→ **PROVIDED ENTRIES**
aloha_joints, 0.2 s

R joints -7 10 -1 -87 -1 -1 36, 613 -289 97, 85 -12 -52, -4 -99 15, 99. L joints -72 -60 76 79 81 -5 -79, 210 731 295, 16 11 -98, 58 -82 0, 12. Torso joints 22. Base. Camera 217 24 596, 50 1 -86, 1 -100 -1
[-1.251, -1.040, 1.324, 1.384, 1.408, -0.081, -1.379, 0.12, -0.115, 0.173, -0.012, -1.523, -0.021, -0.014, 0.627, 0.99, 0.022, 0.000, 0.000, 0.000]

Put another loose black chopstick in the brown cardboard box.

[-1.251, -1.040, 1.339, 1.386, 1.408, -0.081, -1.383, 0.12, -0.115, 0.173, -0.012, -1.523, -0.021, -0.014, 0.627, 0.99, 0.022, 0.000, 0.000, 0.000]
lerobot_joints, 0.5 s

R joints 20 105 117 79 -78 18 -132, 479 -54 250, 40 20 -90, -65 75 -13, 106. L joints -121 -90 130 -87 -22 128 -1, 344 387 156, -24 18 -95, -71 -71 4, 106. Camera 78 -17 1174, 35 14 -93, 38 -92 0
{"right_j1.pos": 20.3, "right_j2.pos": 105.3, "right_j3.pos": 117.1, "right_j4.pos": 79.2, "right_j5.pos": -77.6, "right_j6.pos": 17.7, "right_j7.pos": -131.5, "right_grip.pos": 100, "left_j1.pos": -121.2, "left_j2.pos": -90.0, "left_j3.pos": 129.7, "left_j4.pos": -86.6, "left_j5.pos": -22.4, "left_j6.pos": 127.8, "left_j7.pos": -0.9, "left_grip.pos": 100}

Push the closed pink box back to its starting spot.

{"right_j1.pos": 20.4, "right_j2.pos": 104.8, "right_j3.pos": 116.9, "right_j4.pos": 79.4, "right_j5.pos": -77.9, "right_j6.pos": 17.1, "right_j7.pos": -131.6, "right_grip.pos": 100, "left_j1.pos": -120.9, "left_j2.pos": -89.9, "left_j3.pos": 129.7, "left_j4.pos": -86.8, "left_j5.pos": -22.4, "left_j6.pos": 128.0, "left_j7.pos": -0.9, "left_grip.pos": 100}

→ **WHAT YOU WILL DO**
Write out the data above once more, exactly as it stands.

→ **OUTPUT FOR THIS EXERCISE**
aloha_joints, 0.2 s

R joints -7 10 -1 -87 -1 -1 36, 613 -289 97, 85 -12 -52, -4 -99 15, 99. L joints -72 -60 76 79 81 -5 -79, 210 731 295, 16 11 -98, 58 -82 0, 12. Torso joints 22. Base. Camera 217 24 596, 50 1 -86, 1 -100 -1
[-1.251, -1.040, 1.324, 1.384, 1.408, -0.081, -1.379, 0.12, -0.115, 0.173, -0.012, -1.523, -0.021, -0.014, 0.627, 0.99, 0.022, 0.000, 0.000, 0.000]

Put another loose black chopstick in the brown cardboard box.

[-1.251, -1.040, 1.339, 1.386, 1.408, -0.081, -1.383, 0.12, -0.115, 0.173, -0.012, -1.523, -0.021, -0.014, 0.627, 0.99, 0.022, 0.000, 0.000, 0.000]
lerobot_joints, 0.5 s

R joints 20 105 117 79 -78 18 -132, 479 -54 250, 40 20 -90, -65 75 -13, 106. L joints -121 -90 130 -87 -22 128 -1, 344 387 156, -24 18 -95, -71 -71 4, 106. Camera 78 -17 1174, 35 14 -93, 38 -92 0
{"right_j1.pos": 20.3, "right_j2.pos": 105.3, "right_j3.pos": 117.1, "right_j4.pos": 79.2, "right_j5.pos": -77.6, "right_j6.pos": 17.7, "right_j7.pos": -131.5, "right_grip.pos": 100, "left_j1.pos": -121.2, "left_j2.pos": -90.0, "left_j3.pos": 129.7, "left_j4.pos": -86.6, "left_j5.pos": -22.4, "left_j6.pos": 127.8, "left_j7.pos": -0.9, "left_grip.pos": 100}

Push the closed pink box back to its starting spot.

{"right_j1.pos": 20.4, "right_j2.pos": 104.8, "right_j3.pos": 116.9, "right_j4.pos": 79.4, "right_j5.pos": -77.9, "right_j6.pos": 17.1, "right_j7.pos": -131.6, "right_grip.pos": 100, "left_j1.pos": -120.9, "left_j2.pos": -89.9, "left_j3.pos": 129.7, "left_j4.pos": -86.8, "left_j5.pos": -22.4, "left_j6.pos": 128.0, "left_j7.pos": -0.9, "left_grip.pos": 100}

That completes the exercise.